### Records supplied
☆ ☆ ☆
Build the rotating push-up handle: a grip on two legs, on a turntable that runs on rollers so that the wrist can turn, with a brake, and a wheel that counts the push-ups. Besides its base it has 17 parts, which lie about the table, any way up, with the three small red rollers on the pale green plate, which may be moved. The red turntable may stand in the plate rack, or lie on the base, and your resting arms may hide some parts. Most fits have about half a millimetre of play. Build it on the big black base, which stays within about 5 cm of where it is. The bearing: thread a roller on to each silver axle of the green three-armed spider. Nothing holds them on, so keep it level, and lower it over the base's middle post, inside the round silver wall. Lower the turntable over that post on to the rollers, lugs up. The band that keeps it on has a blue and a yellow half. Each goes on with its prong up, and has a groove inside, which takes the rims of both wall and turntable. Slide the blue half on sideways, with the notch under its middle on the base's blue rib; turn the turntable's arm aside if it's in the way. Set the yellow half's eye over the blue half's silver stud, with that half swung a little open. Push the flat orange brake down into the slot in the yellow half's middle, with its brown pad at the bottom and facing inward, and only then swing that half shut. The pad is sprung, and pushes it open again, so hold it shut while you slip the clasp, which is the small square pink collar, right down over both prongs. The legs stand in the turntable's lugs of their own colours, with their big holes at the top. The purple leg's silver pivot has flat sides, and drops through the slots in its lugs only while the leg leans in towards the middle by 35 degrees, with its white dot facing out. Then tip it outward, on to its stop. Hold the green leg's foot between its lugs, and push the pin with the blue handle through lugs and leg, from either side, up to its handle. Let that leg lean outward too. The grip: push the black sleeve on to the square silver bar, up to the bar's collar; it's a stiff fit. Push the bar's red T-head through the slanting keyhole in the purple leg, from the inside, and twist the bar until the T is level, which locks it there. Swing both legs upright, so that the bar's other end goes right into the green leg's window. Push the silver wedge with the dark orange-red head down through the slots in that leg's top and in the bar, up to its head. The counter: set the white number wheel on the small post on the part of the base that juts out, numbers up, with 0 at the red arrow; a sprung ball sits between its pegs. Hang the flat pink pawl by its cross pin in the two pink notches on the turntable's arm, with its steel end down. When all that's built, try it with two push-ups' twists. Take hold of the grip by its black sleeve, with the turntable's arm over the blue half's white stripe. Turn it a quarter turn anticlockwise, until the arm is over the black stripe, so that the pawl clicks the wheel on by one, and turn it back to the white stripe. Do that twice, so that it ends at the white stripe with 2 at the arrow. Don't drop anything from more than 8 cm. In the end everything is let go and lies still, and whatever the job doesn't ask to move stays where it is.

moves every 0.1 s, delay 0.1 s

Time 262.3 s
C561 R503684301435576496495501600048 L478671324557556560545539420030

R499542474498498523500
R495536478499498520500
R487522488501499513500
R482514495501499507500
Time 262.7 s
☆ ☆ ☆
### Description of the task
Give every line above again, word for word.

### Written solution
Build the rotating push-up handle: a grip on two legs, on a turntable that runs on rollers so that the wrist can turn, with a brake, and a wheel that counts the push-ups. Besides its base it has 17 parts, which lie about the table, any way up, with the three small red rollers on the pale green plate, which may be moved. The red turntable may stand in the plate rack, or lie on the base, and your resting arms may hide some parts. Most fits have about half a millimetre of play. Build it on the big black base, which stays within about 5 cm of where it is. The bearing: thread a roller on to each silver axle of the green three-armed spider. Nothing holds them on, so keep it level, and lower it over the base's middle post, inside the round silver wall. Lower the turntable over that post on to the rollers, lugs up. The band that keeps it on has a blue and a yellow half. Each goes on with its prong up, and has a groove inside, which takes the rims of both wall and turntable. Slide the blue half on sideways, with the notch under its middle on the base's blue rib; turn the turntable's arm aside if it's in the way. Set the yellow half's eye over the blue half's silver stud, with that half swung a little open. Push the flat orange brake down into the slot in the yellow half's middle, with its brown pad at the bottom and facing inward, and only then swing that half shut. The pad is sprung, and pushes it open again, so hold it shut while you slip the clasp, which is the small square pink collar, right down over both prongs. The legs stand in the turntable's lugs of their own colours, with their big holes at the top. The purple leg's silver pivot has flat sides, and drops through the slots in its lugs only while the leg leans in towards the middle by 35 degrees, with its white dot facing out. Then tip it outward, on to its stop. Hold the green leg's foot between its lugs, and push the pin with the blue handle through lugs and leg, from either side, up to its handle. Let that leg lean outward too. The grip: push the black sleeve on to the square silver bar, up to the bar's collar; it's a stiff fit. Push the bar's red T-head through the slanting keyhole in the purple leg, from the inside, and twist the bar until the T is level, which locks it there. Swing both legs upright, so that the bar's other end goes right into the green leg's window. Push the silver wedge with the dark orange-red head down through the slots in that leg's top and in the bar, up to its head. The counter: set the white number wheel on the small post on the part of the base that juts out, numbers up, with 0 at the red arrow; a sprung ball sits between its pegs. Hang the flat pink pawl by its cross pin in the two pink notches on the turntable's arm, with its steel end down. When all that's built, try it with two push-ups' twists. Take hold of the grip by its black sleeve, with the turntable's arm over the blue half's white stripe. Turn it a quarter turn anticlockwise, until the arm is over the black stripe, so that the pawl clicks the wheel on by one, and turn it back to the white stripe. Do that twice, so that it ends at the white stripe with 2 at the arrow. Don't drop anything from more than 8 cm. In the end everything is let go and lies still, and whatever the job doesn't ask to move stays where it is.

moves every 0.1 s, delay 0.1 s

Time 262.3 s
C561 R503684301435576496495501600048 L478671324557556560545539420030

R499542474498498523500
R495536478499498520500
R487522488501499513500
R482514495501499507500
Time 262.7 s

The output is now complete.